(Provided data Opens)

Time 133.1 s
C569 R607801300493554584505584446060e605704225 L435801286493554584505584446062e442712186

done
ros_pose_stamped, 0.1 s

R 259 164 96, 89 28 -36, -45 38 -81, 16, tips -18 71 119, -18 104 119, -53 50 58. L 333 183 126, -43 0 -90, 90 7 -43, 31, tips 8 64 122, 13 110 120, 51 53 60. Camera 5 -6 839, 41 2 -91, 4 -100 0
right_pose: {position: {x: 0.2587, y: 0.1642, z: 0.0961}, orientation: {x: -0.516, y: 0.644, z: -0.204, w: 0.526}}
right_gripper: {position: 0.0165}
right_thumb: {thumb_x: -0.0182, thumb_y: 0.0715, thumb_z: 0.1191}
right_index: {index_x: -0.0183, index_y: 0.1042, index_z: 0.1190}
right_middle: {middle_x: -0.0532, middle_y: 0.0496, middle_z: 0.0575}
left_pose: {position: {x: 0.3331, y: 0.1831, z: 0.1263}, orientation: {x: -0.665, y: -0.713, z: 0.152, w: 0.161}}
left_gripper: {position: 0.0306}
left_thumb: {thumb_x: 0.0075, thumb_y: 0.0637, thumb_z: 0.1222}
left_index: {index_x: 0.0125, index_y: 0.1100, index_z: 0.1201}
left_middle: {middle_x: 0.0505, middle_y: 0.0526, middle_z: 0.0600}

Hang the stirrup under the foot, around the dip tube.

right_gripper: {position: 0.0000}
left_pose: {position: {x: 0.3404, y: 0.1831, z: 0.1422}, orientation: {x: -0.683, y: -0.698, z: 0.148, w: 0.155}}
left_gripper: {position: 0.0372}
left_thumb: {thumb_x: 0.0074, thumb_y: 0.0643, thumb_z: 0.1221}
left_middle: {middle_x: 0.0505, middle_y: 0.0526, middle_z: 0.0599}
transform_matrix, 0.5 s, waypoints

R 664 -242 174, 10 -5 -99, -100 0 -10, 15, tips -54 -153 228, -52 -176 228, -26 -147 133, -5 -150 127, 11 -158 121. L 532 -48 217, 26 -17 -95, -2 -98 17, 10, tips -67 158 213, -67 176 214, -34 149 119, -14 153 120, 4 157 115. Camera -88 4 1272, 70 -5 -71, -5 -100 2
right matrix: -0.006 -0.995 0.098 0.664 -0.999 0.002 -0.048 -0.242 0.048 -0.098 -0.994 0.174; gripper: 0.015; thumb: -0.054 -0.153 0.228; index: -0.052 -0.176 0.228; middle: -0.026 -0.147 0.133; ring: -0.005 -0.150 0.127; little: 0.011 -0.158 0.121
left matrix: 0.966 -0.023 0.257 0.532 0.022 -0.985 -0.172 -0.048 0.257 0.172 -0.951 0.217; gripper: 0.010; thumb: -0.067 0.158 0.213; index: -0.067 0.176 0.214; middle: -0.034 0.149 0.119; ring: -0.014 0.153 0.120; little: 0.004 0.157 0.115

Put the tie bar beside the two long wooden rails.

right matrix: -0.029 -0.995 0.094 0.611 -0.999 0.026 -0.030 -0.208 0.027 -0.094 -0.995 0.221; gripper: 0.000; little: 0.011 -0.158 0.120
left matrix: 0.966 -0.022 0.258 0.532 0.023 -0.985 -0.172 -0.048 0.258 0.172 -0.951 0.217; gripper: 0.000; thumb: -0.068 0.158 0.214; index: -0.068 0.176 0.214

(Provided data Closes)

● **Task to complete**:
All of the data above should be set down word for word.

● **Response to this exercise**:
Time 133.1 s
C569 R607801300493554584505584446060e605704225 L435801286493554584505584446062e442712186

done
ros_pose_stamped, 0.1 s

R 259 164 96, 89 28 -36, -45 38 -81, 16, tips -18 71 119, -18 104 119, -53 50 58. L 333 183 126, -43 0 -90, 90 7 -43, 31, tips 8 64 122, 13 110 120, 51 53 60. Camera 5 -6 839, 41 2 -91, 4 -100 0
right_pose: {position: {x: 0.2587, y: 0.1642, z: 0.0961}, orientation: {x: -0.516, y: 0.644, z: -0.204, w: 0.526}}
right_gripper: {position: 0.0165}
right_thumb: {thumb_x: -0.0182, thumb_y: 0.0715, thumb_z: 0.1191}
right_index: {index_x: -0.0183, index_y: 0.1042, index_z: 0.1190}
right_middle: {middle_x: -0.0532, middle_y: 0.0496, middle_z: 0.0575}
left_pose: {position: {x: 0.3331, y: 0.1831, z: 0.1263}, orientation: {x: -0.665, y: -0.713, z: 0.152, w: 0.161}}
left_gripper: {position: 0.0306}
left_thumb: {thumb_x: 0.0075, thumb_y: 0.0637, thumb_z: 0.1222}
left_index: {index_x: 0.0125, index_y: 0.1100, index_z: 0.1201}
left_middle: {middle_x: 0.0505, middle_y: 0.0526, middle_z: 0.0600}

Hang the stirrup under the foot, around the dip tube.

right_gripper: {position: 0.0000}
left_pose: {position: {x: 0.3404, y: 0.1831, z: 0.1422}, orientation: {x: -0.683, y: -0.698, z: 0.148, w: 0.155}}
left_gripper: {position: 0.0372}
left_thumb: {thumb_x: 0.0074, thumb_y: 0.0643, thumb_z: 0.1221}
left_middle: {middle_x: 0.0505, middle_y: 0.0526, middle_z: 0.0599}
transform_matrix, 0.5 s, waypoints

R 664 -242 174, 10 -5 -99, -100 0 -10, 15, tips -54 -153 228, -52 -176 228, -26 -147 133, -5 -150 127, 11 -158 121. L 532 -48 217, 26 -17 -95, -2 -98 17, 10, tips -67 158 213, -67 176 214, -34 149 119, -14 153 120, 4 157 115. Camera -88 4 1272, 70 -5 -71, -5 -100 2
right matrix: -0.006 -0.995 0.098 0.664 -0.999 0.002 -0.048 -0.242 0.048 -0.098 -0.994 0.174; gripper: 0.015; thumb: -0.054 -0.153 0.228; index: -0.052 -0.176 0.228; middle: -0.026 -0.147 0.133; ring: -0.005 -0.150 0.127; little: 0.011 -0.158 0.121
left matrix: 0.966 -0.023 0.257 0.532 0.022 -0.985 -0.172 -0.048 0.257 0.172 -0.951 0.217; gripper: 0.010; thumb: -0.067 0.158 0.213; index: -0.067 0.176 0.214; middle: -0.034 0.149 0.119; ring: -0.014 0.153 0.120; little: 0.004 0.157 0.115

Put the tie bar beside the two long wooden rails.

right matrix: -0.029 -0.995 0.094 0.611 -0.999 0.026 -0.030 -0.208 0.027 -0.094 -0.995 0.221; gripper: 0.000; little: 0.011 -0.158 0.120
left matrix: 0.966 -0.022 0.258 0.532 0.023 -0.985 -0.172 -0.048 0.258 0.172 -0.951 0.217; gripper: 0.000; thumb: -0.068 0.158 0.214; index: -0.068 0.176 0.214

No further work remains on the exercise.